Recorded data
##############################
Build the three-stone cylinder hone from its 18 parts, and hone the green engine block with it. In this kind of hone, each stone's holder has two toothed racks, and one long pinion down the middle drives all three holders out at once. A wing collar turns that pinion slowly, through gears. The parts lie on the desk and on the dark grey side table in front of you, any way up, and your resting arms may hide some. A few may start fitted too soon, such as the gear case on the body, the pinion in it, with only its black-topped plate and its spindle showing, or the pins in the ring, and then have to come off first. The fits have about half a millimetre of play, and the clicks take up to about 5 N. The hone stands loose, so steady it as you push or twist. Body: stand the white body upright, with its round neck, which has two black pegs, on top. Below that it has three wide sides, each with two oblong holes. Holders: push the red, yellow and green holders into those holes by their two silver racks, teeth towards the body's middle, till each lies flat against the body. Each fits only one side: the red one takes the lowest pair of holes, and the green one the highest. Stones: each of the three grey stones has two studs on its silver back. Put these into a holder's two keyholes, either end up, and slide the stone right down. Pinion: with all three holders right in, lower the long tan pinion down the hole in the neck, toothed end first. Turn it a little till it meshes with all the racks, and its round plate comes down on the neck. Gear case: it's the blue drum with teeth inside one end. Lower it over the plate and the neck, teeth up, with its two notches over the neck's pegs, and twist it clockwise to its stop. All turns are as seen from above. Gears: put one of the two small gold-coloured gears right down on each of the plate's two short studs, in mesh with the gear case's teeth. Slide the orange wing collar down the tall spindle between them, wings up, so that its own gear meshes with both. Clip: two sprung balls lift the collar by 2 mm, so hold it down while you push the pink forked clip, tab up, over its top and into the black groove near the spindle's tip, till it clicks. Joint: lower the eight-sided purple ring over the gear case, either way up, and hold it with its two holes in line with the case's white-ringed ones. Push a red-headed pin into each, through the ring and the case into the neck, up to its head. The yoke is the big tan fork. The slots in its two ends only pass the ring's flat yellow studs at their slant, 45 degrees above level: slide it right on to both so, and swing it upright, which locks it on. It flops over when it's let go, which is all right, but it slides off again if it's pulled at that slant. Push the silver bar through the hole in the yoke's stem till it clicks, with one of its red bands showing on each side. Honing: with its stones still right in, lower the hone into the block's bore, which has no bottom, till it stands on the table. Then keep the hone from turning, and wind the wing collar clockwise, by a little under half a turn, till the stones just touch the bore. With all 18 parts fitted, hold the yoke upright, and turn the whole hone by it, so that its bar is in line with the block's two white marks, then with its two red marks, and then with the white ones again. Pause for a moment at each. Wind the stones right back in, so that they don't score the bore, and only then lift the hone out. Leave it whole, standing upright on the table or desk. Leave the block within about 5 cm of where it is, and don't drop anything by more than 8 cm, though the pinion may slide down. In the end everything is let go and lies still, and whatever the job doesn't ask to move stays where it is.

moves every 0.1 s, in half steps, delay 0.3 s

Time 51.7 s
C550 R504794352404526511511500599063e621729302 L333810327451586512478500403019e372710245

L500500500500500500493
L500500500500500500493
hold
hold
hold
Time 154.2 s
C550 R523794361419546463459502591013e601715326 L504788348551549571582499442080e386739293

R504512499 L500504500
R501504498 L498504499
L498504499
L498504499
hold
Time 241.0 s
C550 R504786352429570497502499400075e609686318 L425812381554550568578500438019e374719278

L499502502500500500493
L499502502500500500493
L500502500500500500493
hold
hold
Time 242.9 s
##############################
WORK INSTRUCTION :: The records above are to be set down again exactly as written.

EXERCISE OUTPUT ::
Build the three-stone cylinder hone from its 18 parts, and hone the green engine block with it. In this kind of hone, each stone's holder has two toothed racks, and one long pinion down the middle drives all three holders out at once. A wing collar turns that pinion slowly, through gears. The parts lie on the desk and on the dark grey side table in front of you, any way up, and your resting arms may hide some. A few may start fitted too soon, such as the gear case on the body, the pinion in it, with only its black-topped plate and its spindle showing, or the pins in the ring, and then have to come off first. The fits have about half a millimetre of play, and the clicks take up to about 5 N. The hone stands loose, so steady it as you push or twist. Body: stand the white body upright, with its round neck, which has two black pegs, on top. Below that it has three wide sides, each with two oblong holes. Holders: push the red, yellow and green holders into those holes by their two silver racks, teeth towards the body's middle, till each lies flat against the body. Each fits only one side: the red one takes the lowest pair of holes, and the green one the highest. Stones: each of the three grey stones has two studs on its silver back. Put these into a holder's two keyholes, either end up, and slide the stone right down. Pinion: with all three holders right in, lower the long tan pinion down the hole in the neck, toothed end first. Turn it a little till it meshes with all the racks, and its round plate comes down on the neck. Gear case: it's the blue drum with teeth inside one end. Lower it over the plate and the neck, teeth up, with its two notches over the neck's pegs, and twist it clockwise to its stop. All turns are as seen from above. Gears: put one of the two small gold-coloured gears right down on each of the plate's two short studs, in mesh with the gear case's teeth. Slide the orange wing collar down the tall spindle between them, wings up, so that its own gear meshes with both. Clip: two sprung balls lift the collar by 2 mm, so hold it down while you push the pink forked clip, tab up, over its top and into the black groove near the spindle's tip, till it clicks. Joint: lower the eight-sided purple ring over the gear case, either way up, and hold it with its two holes in line with the case's white-ringed ones. Push a red-headed pin into each, through the ring and the case into the neck, up to its head. The yoke is the big tan fork. The slots in its two ends only pass the ring's flat yellow studs at their slant, 45 degrees above level: slide it right on to both so, and swing it upright, which locks it on. It flops over when it's let go, which is all right, but it slides off again if it's pulled at that slant. Push the silver bar through the hole in the yoke's stem till it clicks, with one of its red bands showing on each side. Honing: with its stones still right in, lower the hone into the block's bore, which has no bottom, till it stands on the table. Then keep the hone from turning, and wind the wing collar clockwise, by a little under half a turn, till the stones just touch the bore. With all 18 parts fitted, hold the yoke upright, and turn the whole hone by it, so that its bar is in line with the block's two white marks, then with its two red marks, and then with the white ones again. Pause for a moment at each. Wind the stones right back in, so that they don't score the bore, and only then lift the hone out. Leave it whole, standing upright on the table or desk. Leave the block within about 5 cm of where it is, and don't drop anything by more than 8 cm, though the pinion may slide down. In the end everything is let go and lies still, and whatever the job doesn't ask to move stays where it is.

moves every 0.1 s, in half steps, delay 0.3 s

Time 51.7 s
C550 R504794352404526511511500599063e621729302 L333810327451586512478500403019e372710245

L500500500500500500493
L500500500500500500493
hold
hold
hold
Time 154.2 s
C550 R523794361419546463459502591013e601715326 L504788348551549571582499442080e386739293

R504512499 L500504500
R501504498 L498504499
L498504499
L498504499
hold
Time 241.0 s
C550 R504786352429570497502499400075e609686318 L425812381554550568578500438019e374719278

L499502502500500500493
L499502502500500500493
L500502500500500500493
hold
hold
Time 242.9 s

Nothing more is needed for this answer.